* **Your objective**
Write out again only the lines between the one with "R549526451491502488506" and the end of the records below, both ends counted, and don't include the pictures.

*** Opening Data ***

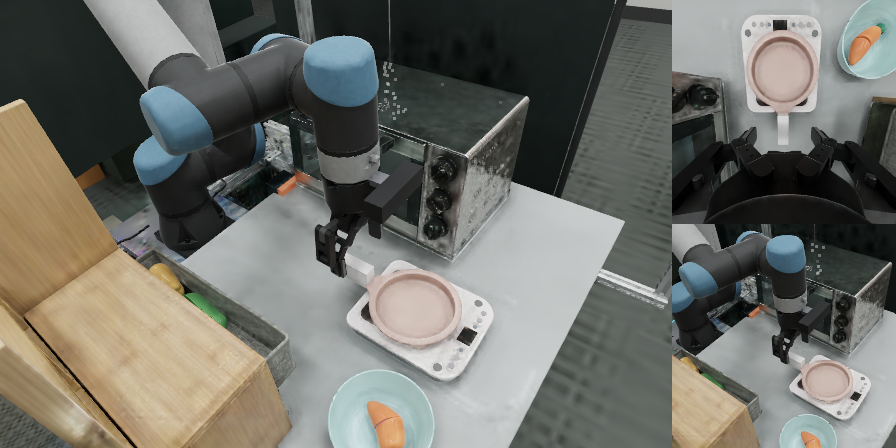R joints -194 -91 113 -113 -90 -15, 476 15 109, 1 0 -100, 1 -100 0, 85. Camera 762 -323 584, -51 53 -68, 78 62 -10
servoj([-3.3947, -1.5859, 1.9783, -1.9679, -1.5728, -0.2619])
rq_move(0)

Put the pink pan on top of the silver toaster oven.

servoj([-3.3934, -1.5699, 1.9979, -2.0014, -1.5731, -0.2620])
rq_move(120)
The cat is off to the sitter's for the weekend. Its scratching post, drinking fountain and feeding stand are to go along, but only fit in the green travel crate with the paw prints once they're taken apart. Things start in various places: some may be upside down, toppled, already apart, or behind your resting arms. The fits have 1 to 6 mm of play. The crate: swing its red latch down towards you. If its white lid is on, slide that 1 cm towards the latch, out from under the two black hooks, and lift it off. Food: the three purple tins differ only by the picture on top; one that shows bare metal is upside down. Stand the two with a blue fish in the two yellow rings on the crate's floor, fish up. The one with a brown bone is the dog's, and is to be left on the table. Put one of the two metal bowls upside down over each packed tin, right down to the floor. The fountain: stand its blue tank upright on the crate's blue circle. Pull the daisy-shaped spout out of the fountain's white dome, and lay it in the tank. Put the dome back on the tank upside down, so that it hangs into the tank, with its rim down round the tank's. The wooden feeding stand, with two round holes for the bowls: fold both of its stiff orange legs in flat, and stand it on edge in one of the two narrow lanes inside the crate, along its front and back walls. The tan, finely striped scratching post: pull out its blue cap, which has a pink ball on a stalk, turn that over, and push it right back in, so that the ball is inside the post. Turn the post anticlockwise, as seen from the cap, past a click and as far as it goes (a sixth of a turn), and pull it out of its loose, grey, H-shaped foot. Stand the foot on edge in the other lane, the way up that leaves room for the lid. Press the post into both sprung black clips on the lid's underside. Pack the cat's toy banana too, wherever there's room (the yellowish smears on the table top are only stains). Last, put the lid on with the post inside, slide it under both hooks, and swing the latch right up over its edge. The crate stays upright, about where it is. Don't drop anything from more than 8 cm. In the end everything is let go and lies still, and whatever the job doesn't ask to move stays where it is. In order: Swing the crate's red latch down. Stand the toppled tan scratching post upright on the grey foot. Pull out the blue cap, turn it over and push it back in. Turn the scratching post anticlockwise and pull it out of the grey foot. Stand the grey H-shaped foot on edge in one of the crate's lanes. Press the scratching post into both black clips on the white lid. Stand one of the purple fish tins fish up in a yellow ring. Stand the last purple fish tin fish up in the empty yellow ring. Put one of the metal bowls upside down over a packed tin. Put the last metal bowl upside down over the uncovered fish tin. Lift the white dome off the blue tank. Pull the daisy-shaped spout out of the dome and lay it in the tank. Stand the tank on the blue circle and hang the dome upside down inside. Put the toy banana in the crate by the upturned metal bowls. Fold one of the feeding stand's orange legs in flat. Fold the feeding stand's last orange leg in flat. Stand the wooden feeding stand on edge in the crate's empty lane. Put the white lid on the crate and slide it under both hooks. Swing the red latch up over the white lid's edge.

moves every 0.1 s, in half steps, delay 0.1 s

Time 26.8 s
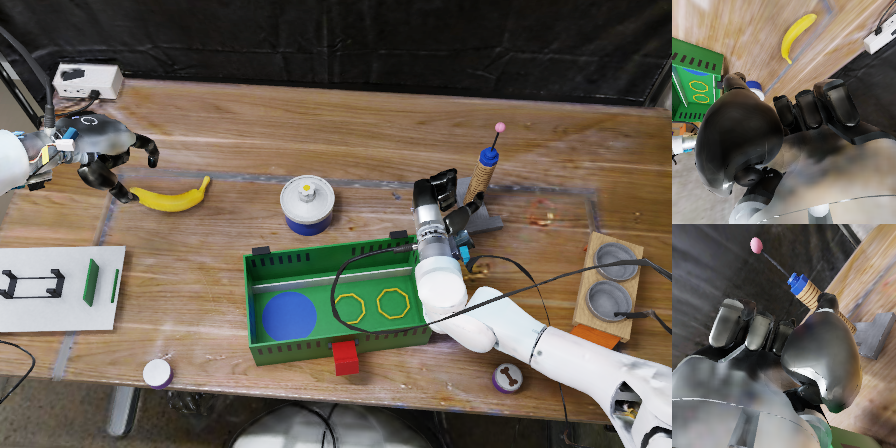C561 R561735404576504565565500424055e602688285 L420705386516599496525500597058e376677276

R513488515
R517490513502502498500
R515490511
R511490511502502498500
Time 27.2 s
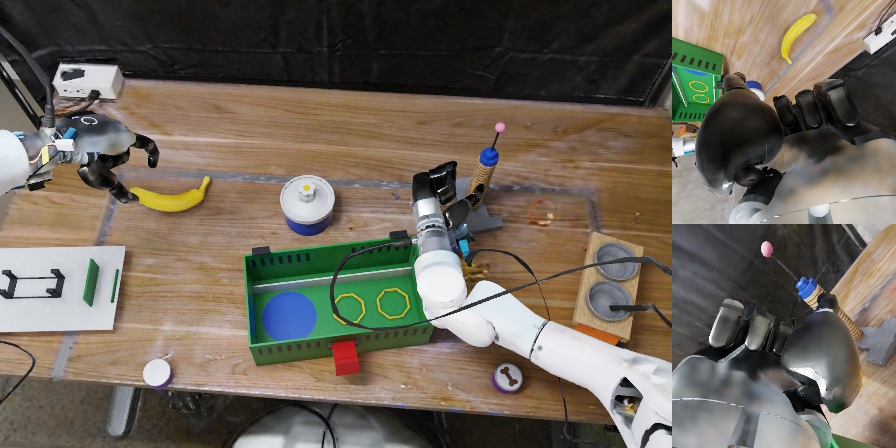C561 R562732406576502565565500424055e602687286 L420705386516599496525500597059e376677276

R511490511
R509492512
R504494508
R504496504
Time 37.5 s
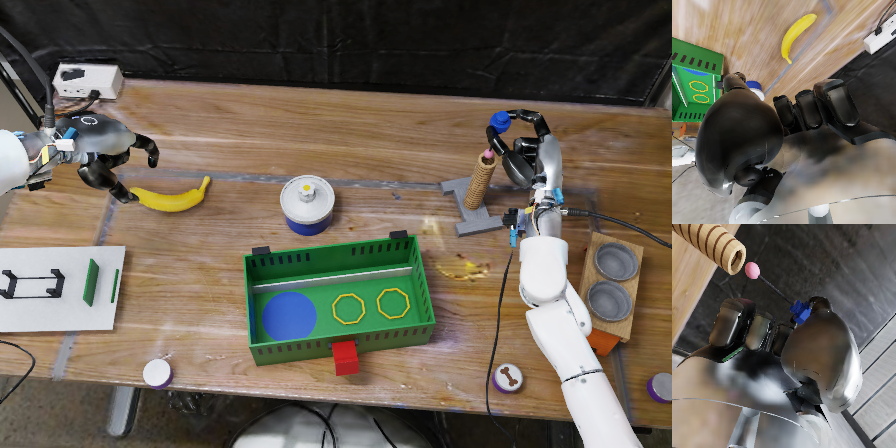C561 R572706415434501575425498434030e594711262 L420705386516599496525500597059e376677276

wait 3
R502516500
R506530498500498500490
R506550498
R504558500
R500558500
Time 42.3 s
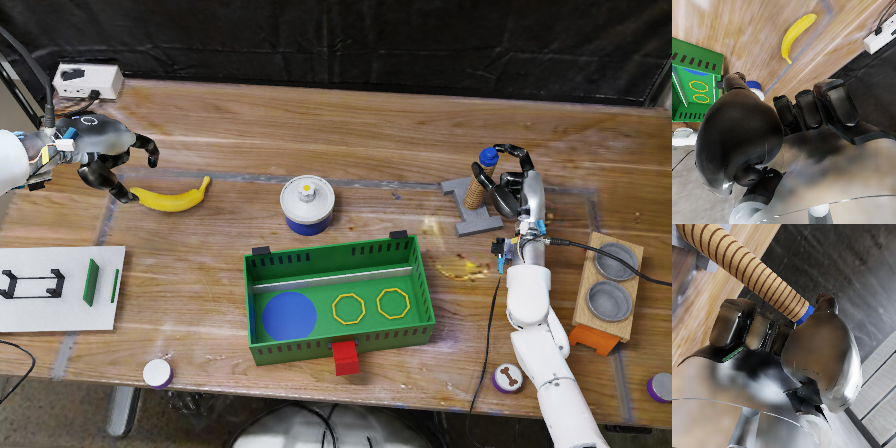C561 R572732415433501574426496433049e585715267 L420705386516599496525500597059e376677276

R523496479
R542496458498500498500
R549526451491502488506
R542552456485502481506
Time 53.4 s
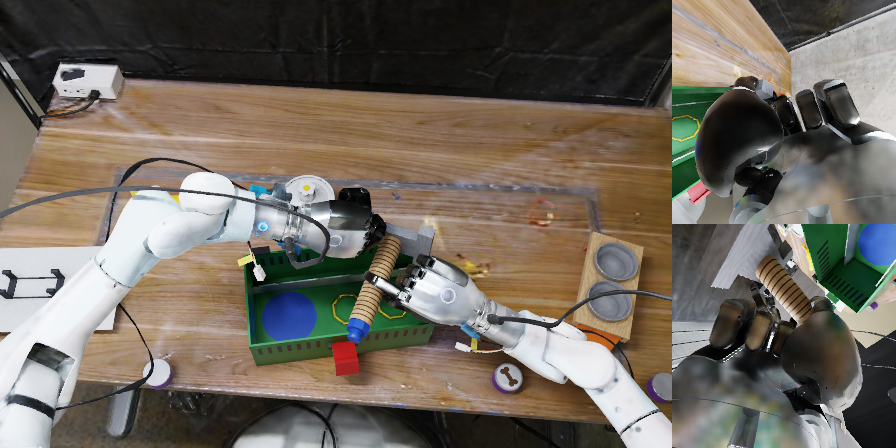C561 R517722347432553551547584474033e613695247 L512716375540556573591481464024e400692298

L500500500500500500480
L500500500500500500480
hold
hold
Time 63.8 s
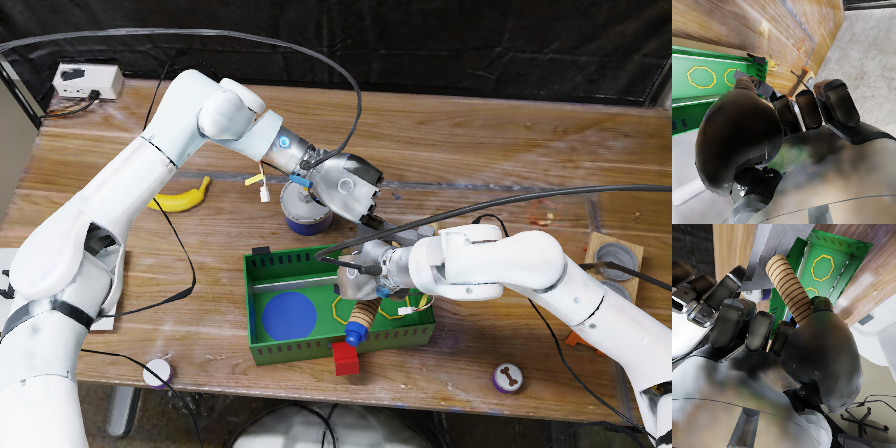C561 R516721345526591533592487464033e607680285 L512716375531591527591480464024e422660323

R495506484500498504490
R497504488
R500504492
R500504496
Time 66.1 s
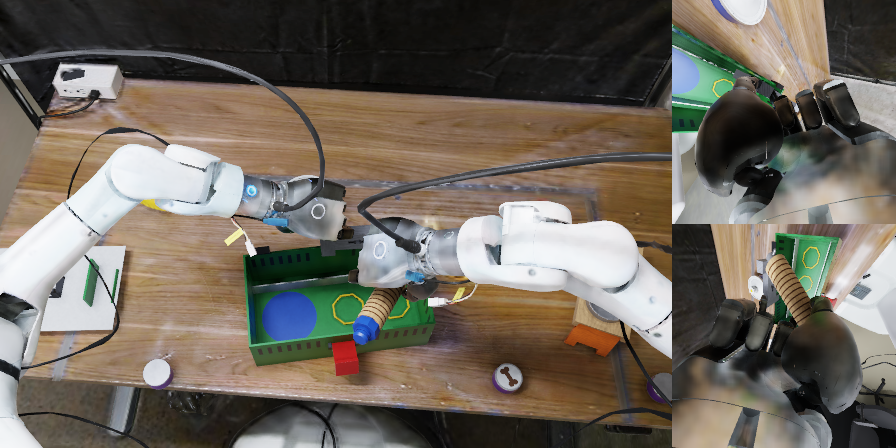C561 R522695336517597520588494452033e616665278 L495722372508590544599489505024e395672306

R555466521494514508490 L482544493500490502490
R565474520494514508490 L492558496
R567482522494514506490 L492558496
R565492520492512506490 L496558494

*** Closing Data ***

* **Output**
R549526451491502488506
R542552456485502481506
Time 53.4 s
C561 R517722347432553551547584474033e613695247 L512716375540556573591481464024e400692298

L500500500500500500480
L500500500500500500480
hold
hold
Time 63.8 s
C561 R516721345526591533592487464033e607680285 L512716375531591527591480464024e422660323

R495506484500498504490
R497504488
R500504492
R500504496
Time 66.1 s
C561 R522695336517597520588494452033e616665278 L495722372508590544599489505024e395672306

R555466521494514508490 L482544493500490502490
R565474520494514508490 L492558496
R567482522494514506490 L492558496
R565492520492512506490 L496558494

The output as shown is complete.